Investigating the Feasibility of Using a Wearable Device to Measure Physiologic Health Data in Emergency Nurses and Residents: Observational Cohort Study

Investigating the Feasibility of Using a Wearable Device to Measure Physiologic Health Data in Emergency Nurses and Residents: Observational Cohort Study

Original Paper

1Perelman School of Medicine, University of Pennsylvania, Philadelphia, PA, United States

2Department of Emergency Medicine, University of Pennsylvania, Philadelphia, PA, United States

3Center for Health Care Transformation and Innovation, Penn Medicine, Philadelphia, PA, United States

Corresponding Author:

Anish K Agarwal, MD, MPH, MS

Perelman School of Medicine

University of Pennsylvania

423 Guardian Drive

410 Blockley Hall

Philadelphia, PA, 19104

United States

Phone: 1 2157465610


Background: Emergency departments play a pivotal role in the US health care system, with high use rates and inherent stress placed on patients, patient care, and clinicians. The impact of the emergency department environment on the health and well-being of emergency residents and nurses can be seen in worsening rates of burnout and cardiovascular health. Research on clinician health has historically been completed outside of clinical areas and not personalized to the individual. The expansion of digital technology, specifically wearable devices, may enhance the ability to understand how health care environments impact clinicians.

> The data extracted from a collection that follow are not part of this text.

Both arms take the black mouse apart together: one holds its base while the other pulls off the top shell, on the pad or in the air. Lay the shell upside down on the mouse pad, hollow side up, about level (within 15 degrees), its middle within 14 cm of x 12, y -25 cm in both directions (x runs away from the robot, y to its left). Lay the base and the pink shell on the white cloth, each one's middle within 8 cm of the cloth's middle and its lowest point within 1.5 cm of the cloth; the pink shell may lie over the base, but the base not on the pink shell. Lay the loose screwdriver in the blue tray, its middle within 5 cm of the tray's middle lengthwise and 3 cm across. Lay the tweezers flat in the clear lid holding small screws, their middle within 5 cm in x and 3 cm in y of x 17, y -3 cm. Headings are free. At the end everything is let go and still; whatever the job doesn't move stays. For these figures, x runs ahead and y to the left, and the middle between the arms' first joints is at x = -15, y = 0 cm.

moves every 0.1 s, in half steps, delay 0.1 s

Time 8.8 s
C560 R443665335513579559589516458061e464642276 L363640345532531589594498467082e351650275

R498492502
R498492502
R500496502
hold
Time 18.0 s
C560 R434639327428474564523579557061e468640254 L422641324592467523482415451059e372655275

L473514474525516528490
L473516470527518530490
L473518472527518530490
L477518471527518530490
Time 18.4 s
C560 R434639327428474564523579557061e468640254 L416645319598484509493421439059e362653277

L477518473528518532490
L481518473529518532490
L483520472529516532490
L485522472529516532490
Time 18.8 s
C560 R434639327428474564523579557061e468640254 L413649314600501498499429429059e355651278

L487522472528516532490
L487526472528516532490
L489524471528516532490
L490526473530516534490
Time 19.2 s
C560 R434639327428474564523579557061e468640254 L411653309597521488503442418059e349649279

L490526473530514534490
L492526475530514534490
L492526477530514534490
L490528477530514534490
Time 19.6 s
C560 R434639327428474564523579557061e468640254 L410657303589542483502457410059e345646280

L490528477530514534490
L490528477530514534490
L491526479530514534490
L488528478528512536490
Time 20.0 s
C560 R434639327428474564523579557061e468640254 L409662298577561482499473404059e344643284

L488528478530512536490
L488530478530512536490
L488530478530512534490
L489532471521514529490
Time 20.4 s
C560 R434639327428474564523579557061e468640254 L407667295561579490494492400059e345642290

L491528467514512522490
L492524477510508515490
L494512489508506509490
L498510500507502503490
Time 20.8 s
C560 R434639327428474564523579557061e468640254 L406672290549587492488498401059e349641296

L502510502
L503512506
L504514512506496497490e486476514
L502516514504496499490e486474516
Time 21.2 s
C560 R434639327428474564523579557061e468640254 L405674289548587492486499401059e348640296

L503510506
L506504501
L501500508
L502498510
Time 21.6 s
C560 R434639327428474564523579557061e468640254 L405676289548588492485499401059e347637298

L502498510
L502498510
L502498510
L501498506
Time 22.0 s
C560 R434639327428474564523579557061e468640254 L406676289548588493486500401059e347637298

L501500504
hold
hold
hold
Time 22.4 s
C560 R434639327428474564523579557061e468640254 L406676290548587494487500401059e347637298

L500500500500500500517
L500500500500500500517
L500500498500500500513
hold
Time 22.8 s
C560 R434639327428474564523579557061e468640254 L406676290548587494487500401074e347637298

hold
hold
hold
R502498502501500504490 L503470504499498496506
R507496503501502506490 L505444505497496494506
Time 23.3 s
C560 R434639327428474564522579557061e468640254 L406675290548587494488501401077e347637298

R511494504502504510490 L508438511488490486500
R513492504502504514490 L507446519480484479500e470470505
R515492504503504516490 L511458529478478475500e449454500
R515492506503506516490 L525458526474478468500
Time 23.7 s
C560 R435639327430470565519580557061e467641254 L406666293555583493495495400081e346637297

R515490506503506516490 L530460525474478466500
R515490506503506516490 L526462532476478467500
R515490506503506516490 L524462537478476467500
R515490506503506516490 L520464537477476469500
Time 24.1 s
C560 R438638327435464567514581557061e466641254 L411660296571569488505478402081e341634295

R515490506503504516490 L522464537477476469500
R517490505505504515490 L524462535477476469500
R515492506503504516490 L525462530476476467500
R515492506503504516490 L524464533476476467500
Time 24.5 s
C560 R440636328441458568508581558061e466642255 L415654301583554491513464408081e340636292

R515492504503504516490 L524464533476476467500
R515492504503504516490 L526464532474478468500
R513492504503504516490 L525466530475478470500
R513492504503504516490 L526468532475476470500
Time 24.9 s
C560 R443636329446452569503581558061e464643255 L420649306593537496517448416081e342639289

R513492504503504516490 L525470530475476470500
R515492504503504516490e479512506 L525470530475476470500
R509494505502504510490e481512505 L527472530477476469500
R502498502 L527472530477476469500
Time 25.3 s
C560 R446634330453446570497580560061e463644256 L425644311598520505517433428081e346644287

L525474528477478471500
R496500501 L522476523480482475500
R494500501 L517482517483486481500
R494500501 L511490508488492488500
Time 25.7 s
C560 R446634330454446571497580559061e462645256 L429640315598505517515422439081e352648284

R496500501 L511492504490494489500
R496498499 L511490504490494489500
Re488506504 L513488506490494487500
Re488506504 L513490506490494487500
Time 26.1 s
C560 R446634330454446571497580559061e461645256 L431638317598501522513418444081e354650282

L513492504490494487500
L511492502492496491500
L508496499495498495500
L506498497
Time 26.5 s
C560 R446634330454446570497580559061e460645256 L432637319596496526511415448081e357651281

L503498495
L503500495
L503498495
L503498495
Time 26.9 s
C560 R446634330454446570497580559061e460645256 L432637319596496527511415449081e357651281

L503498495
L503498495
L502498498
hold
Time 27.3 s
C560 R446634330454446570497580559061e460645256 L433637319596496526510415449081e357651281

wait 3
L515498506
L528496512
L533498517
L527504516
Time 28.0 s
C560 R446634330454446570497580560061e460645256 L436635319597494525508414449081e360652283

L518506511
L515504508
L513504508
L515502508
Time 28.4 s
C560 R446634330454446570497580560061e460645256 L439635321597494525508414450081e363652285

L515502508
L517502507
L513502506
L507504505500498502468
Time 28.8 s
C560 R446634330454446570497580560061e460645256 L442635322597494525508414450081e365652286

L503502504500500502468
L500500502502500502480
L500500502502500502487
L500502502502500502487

Objective: The primary objective of this pilot study was to assess the feasibility and acceptability of using wearable devices to measure and record physiologic data from emergency nurses and resident physicians. Understanding strategies that are accepted and used by clinicians is critical prior to launching larger investigations aimed at improving outcomes.

Methods: This was a longitudinal pilot study conducted at an academic, urban, level 1 trauma center. A total of 20 participants, including emergency medicine resident physicians and nurses, were equipped with a wearable device (WHOOP band) and access to a mobile health platform for 6 weeks. Baseline surveys assessed burnout, mental health, and expectations of the device and experience. Participants provided open-ended feedback on the device and platform, contributing to the assessment of acceptance, adoption, and use of the wearable device. Secondary measures explored early signs and variations in heart rate variability, sleep, recovery, burnout, and mental health assessments.

Results: Of the 20 participants, 10 consistently used the wearable device. Feedback highlighted varying experiences with the device, with a preference for more common wearables like the Apple Watch or Fitbit. Resident physicians demonstrated higher engagement with the device and platform as compared with nurses. Baseline mental health assessments indicated mild anxiety and depressive symptoms among participants. The Professional Fulfillment Index revealed low professional fulfillment, moderate workplace exhaustion, and interpersonal disengagement.

Conclusions: This pilot study underscores the potential of wearable devices in monitoring emergency clinicians’ physiologic data but reveals challenges related to device preferences and engagement. The key takeaway is the necessity to optimize device and platform design for clinician use. Larger, randomized trials are recommended to further explore and refine strategies for leveraging wearable technology to support the well-being of the emergency workforce.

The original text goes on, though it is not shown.